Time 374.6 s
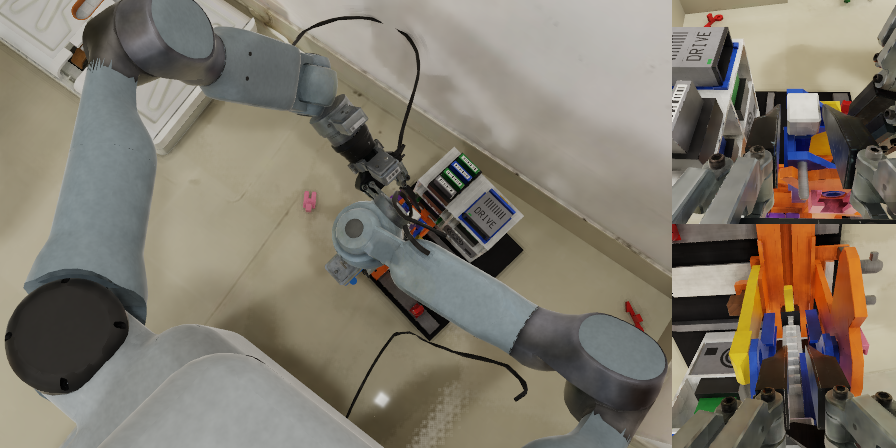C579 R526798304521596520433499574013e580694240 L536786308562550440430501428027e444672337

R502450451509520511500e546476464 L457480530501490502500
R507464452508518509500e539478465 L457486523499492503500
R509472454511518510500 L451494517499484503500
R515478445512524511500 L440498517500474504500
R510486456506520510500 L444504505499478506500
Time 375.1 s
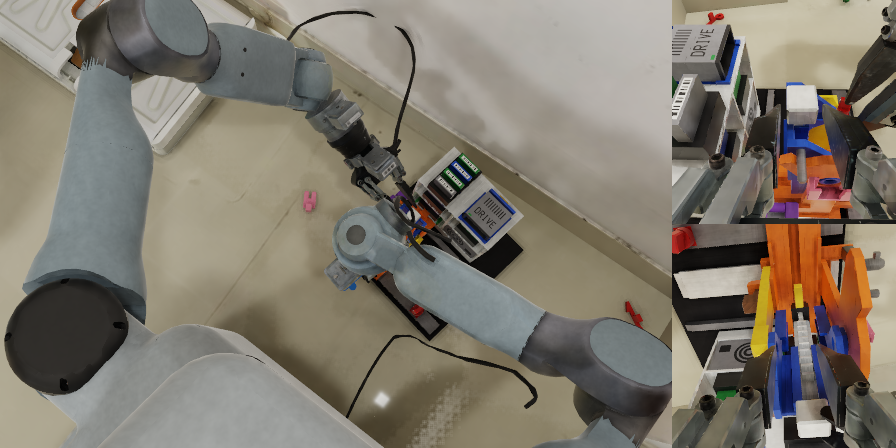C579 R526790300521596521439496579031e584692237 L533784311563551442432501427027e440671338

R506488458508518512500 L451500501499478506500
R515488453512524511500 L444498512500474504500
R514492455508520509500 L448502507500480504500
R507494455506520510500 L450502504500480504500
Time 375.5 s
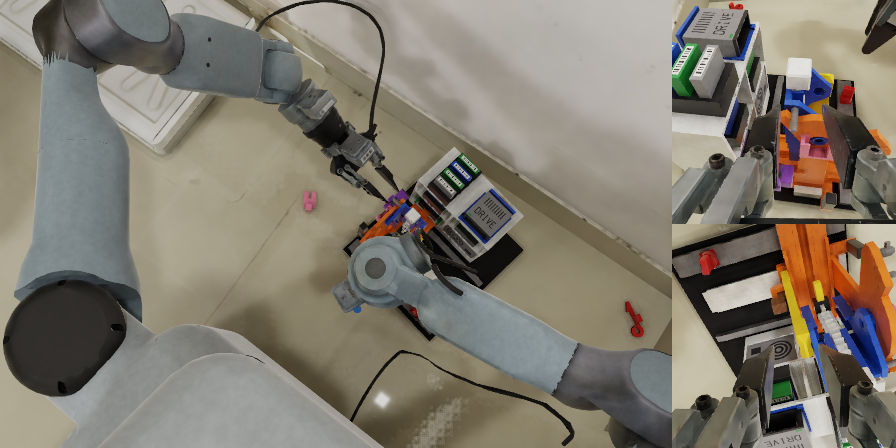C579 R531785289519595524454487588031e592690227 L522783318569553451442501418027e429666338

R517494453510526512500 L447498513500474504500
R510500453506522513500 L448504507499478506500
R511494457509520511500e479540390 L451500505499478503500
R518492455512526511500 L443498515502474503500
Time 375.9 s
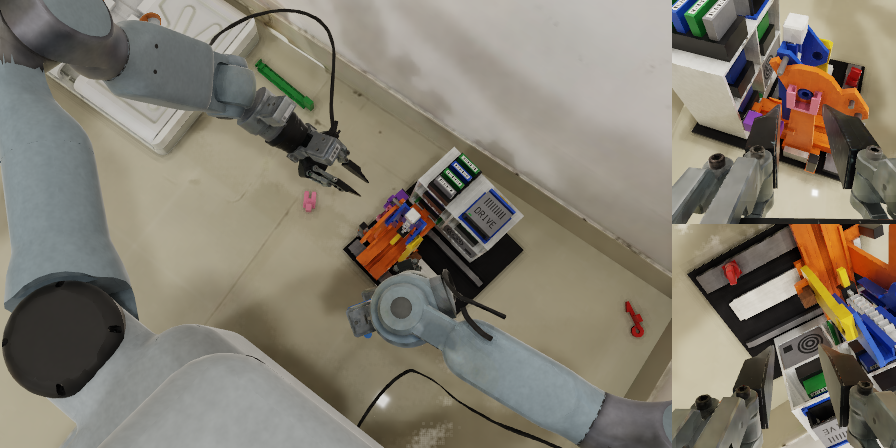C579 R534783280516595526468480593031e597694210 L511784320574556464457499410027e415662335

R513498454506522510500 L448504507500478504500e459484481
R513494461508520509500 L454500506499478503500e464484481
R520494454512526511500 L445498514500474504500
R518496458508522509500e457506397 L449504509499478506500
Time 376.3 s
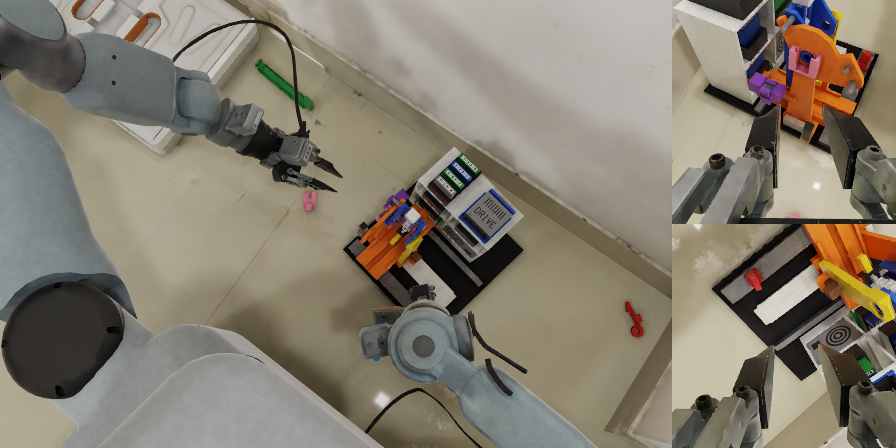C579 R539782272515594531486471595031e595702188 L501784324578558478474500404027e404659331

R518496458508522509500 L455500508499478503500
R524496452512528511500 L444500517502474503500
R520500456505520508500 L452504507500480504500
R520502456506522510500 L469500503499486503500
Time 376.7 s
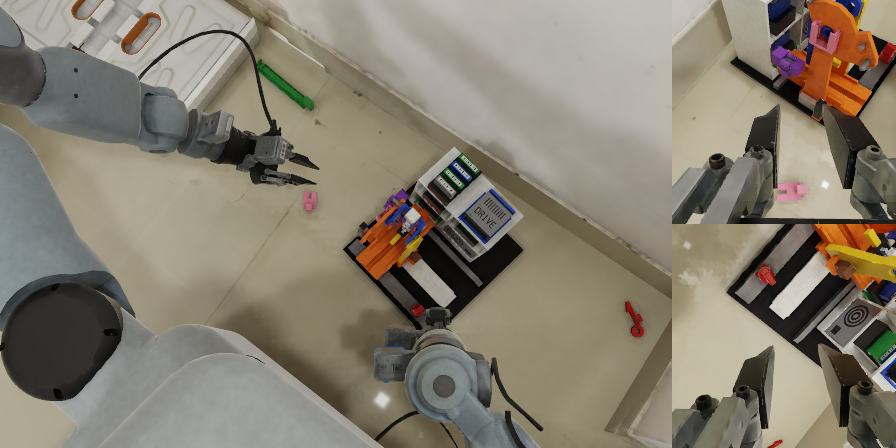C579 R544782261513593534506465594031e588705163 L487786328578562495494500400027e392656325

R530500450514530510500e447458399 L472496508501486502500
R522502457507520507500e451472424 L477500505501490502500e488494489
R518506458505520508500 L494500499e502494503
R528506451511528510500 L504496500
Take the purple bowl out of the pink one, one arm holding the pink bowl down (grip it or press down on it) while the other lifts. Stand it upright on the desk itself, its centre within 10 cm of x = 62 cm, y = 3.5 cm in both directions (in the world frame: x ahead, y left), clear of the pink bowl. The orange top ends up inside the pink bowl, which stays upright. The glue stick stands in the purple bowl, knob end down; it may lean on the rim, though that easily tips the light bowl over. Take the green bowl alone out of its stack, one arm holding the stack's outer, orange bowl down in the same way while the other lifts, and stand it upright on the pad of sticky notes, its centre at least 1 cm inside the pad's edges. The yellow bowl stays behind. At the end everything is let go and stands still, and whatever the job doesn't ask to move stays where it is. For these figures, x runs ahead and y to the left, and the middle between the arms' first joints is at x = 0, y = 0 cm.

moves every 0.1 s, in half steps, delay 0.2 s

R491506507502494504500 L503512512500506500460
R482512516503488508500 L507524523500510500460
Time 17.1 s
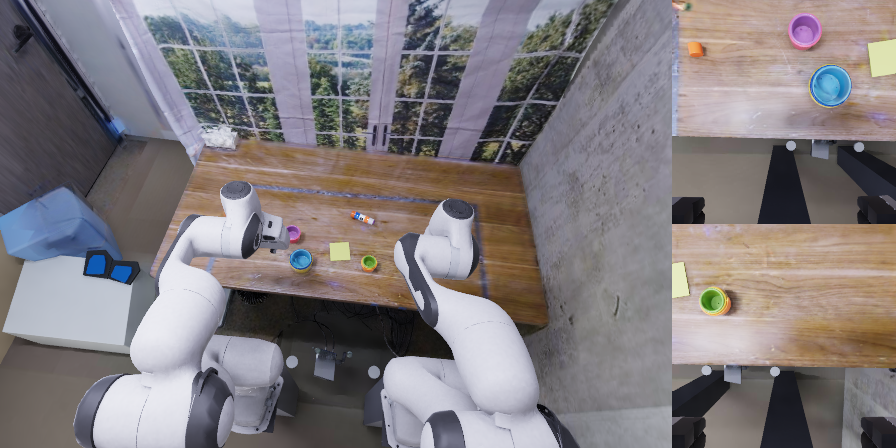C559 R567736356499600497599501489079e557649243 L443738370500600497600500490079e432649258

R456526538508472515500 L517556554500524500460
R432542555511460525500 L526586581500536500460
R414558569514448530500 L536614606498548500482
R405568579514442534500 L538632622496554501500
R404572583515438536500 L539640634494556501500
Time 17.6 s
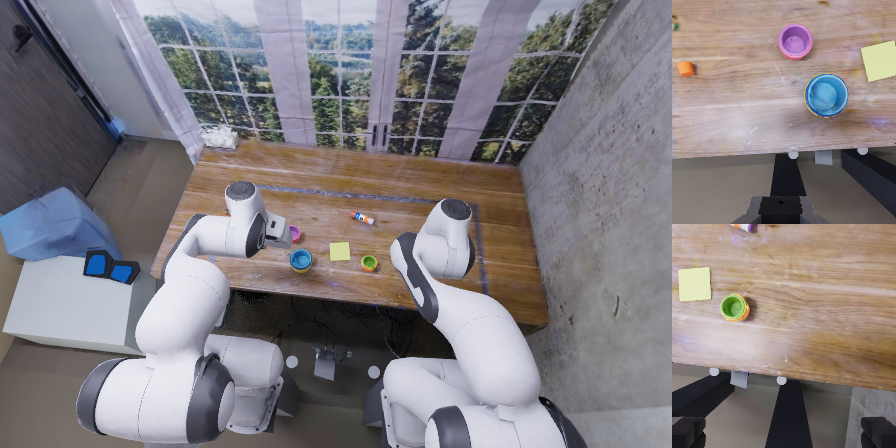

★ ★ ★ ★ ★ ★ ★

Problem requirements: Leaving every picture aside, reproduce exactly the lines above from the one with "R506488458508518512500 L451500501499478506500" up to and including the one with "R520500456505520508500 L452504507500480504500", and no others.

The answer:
R506488458508518512500 L451500501499478506500
R515488453512524511500 L444498512500474504500
R514492455508520509500 L448502507500480504500
R507494455506520510500 L450502504500480504500
Time 375.5 s
C579 R531785289519595524454487588031e592690227 L522783318569553451442501418027e429666338

R517494453510526512500 L447498513500474504500
R510500453506522513500 L448504507499478506500
R511494457509520511500e479540390 L451500505499478503500
R518492455512526511500 L443498515502474503500
Time 375.9 s
C579 R534783280516595526468480593031e597694210 L511784320574556464457499410027e415662335

R513498454506522510500 L448504507500478504500e459484481
R513494461508520509500 L454500506499478503500e464484481
R520494454512526511500 L445498514500474504500
R518496458508522509500e457506397 L449504509499478506500
Time 376.3 s
C579 R539782272515594531486471595031e595702188 L501784324578558478474500404027e404659331

R518496458508522509500 L455500508499478503500
R524496452512528511500 L444500517502474503500
R520500456505520508500 L452504507500480504500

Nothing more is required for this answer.